2. Jews and Palestinians each claim long-standing historic ties to Israel/Palestinian. Who is right?
S: Each side can make a convincing case in its own right. The Arabs claim they were the original residents, who had lived there for generations, and were displaced by the Jews. The Israelis claim this land is the historic home of the Jewish people, there is nowhere else that can be a Jewish refuge (the absence of which was made so tragically evident by the Holocaust) and it is Jewish immigration, development and capital which actually increased Arab immigration into Palestine during the mandate and even the development of Palestine throughout the last century.
But whichever case one prefers, the question is irrelevant. Today there are more than 5 million Jews in Israel and almost 1 million Arabs; there are another 3 million Arabs in the West Bank and Gaza. Whichever case is better, there are practical problems which must be addressed to solve the problem of two peoples living on the same land.
2. If Palestinians and Israelis can’t even agree on the history of what really happened, how can they agree on a solution?
S: History is the last, not the first, thing that nations ending conflict agree on. Nations have their myths and their histories, and they do not have to be compatible to live as neighbors without conflict. Britain and France, France and Germany, even Sweden and Norway have different views of history. So what? If both sides accept a suitable compromise and commit themselves to living peacefully together, it doesn’t matter if they see history differently so long as they do not incite their respective populations to correct history.
4. A major component of President Bill Clinton’s peace proposal was the refugee problem. How did the refugee problem come to be?
S: In the 1948 war many Arab refugees left in fear, often urged by their leaders to do so, in order that they would not be harmed when Arab armies swept through Israel as they expected them to do. Once the war began, Israeli forces did encourage Arabs to leave and in some cases expelled them as a means of creating a Jewish state with more viable borders and population.
The Arab side believes that the refugees deserve to return to their homes and property because they were innocent victims caught up in a war zone or physically expelled by the Israelis. The Israelis generally argue that if there had been no war initiated by the Arabs and they had instead accepted the UN partition plan, there would have been no refugee problem in the first place. According to this position, the refugee problem is the responsibility of the Arab governments that either encouraged refugee departure or created the conditions in which it occurred. Israeli officials also often argue that the refugee problem still exists today over 50 years later because Arab governments kept people in camps with false hopes of returning to their land as a means of keeping the conflict alive.
5. If the right of return applies to all Jews, whether they ever lived in Israel or not, why shouldn’t it apply to Palestinians who actually lived there before 1948?
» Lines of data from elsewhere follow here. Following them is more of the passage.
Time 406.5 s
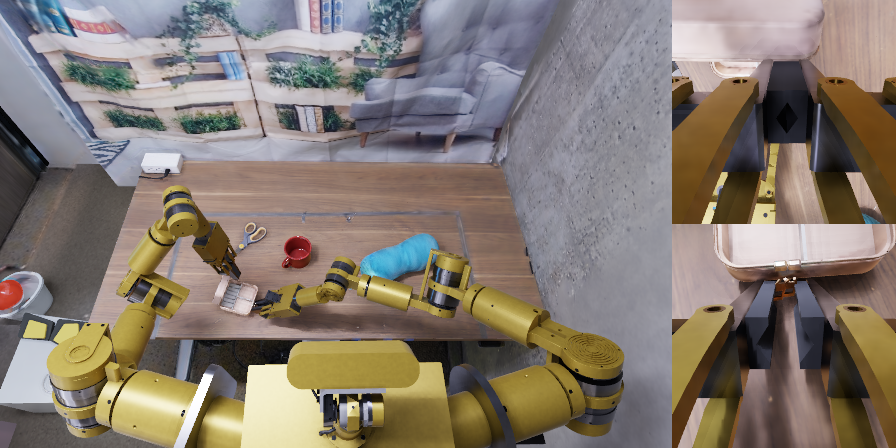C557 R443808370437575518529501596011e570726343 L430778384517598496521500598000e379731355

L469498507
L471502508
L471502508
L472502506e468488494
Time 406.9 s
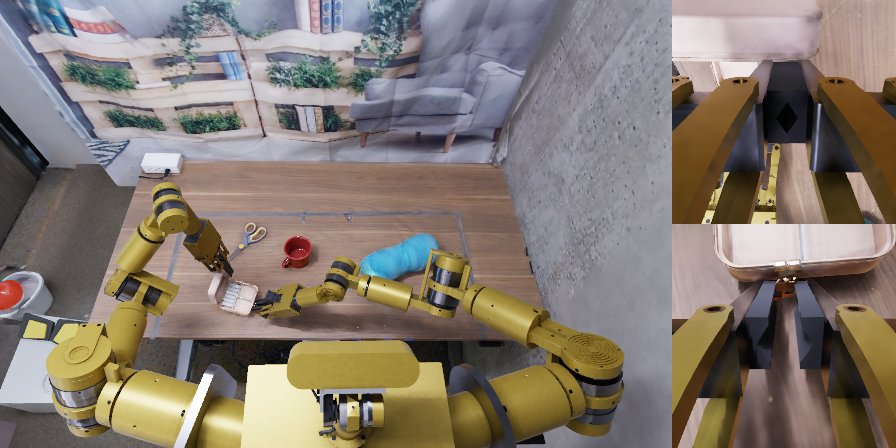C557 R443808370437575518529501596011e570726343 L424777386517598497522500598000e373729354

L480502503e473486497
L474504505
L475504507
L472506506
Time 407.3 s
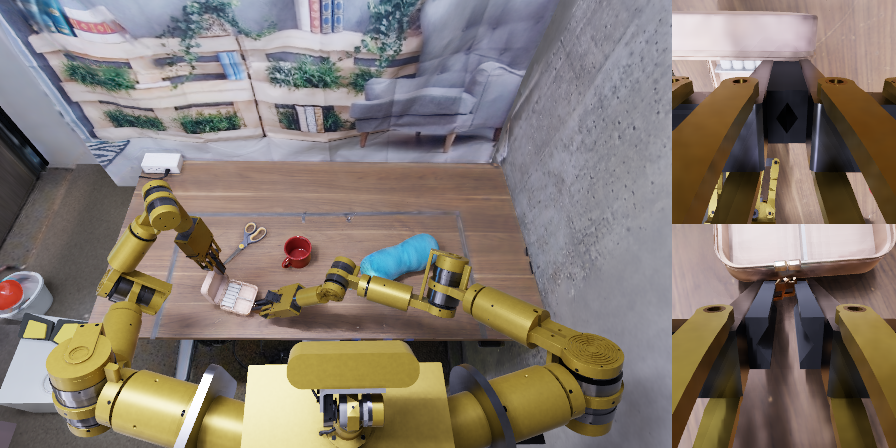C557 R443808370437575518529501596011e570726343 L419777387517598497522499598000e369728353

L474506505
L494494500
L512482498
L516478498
S: This is precisely the position taken by the Arab side. The problem is a practical one. Israel was created as a Jewish state. If all Palestinians (or even a substantial number) are allowed to return, it would undermine the raison d’etre of a Jewish state, Jewish self-determination. The Jewish majority would diminish and even soon disappear because of the difference in birth rates. The consequence would be a binational Arab-Jewish state in what is now Israel and an Arab-Palestinian state in what is now the West Bank and Gaza. Or if Israel continues to be run by Jews, and there were to be an Arab majority, it would no longer be a democratic state.
6. Weren’t many Jews refugees from the Arab countries in which they lived? What about their rights?
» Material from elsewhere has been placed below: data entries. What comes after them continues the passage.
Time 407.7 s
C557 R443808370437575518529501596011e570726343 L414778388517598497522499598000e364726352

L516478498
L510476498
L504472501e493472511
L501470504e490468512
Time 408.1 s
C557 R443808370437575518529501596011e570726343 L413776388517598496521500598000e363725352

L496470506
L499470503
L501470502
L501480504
S: Jews were expelled from many Arab countries after the 1948 war, or their lives were made so miserable they chose to leave. They have been absorbed by several countries, including Israel. Speaking on their behalf, the Israeli government has traditionally claimed that their rights must be addressed and their property losses also considered as part of any comprehensive settlement.
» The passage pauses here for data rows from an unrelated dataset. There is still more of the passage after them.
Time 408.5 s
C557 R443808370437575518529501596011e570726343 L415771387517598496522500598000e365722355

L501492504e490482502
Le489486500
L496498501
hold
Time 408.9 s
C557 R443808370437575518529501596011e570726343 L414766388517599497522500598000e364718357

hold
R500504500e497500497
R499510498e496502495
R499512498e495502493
7. Why is Israel even negotiating away territory it won fair and square in the Six-Day War? After all, it was a war Israel launched following Arab aggression.
S: Israel is negotiating because it cannot realistically keep all the territory and still have any hope of peaceful accommodation with its Arab neighbors. The basic compromise envisioned after the war in 1967 is still valid: Israel and the Arabs trade captured land for normalization and peace and security. With its high-tech economy and its strategic challenges represented by the growth of weapons of mass destruction in the region and the means of delivering them, most Israelis believe (according to the polls) that their state will be stronger if they make acceptable agreements with their Arab neighbors before the conflict goes nuclear.
8. Why can’t Israel just take over the West Bank and Gaza?
S: If Israel annexes the West Bank and Gaza, it will have to confront continuing violence on the part of the indigenous population, increased terrorism at home, the morally debilitating occupation of another people, foreign opprobrium, regional Arab hostility and economic crisis. If it makes the Arab population citizens in an attempt to uphold democratic values, Israel would become a binational state that would soon have an Arab majority. Annexation would force upon Israel an unacceptable choice between remaining a Jewish state or a democratic state.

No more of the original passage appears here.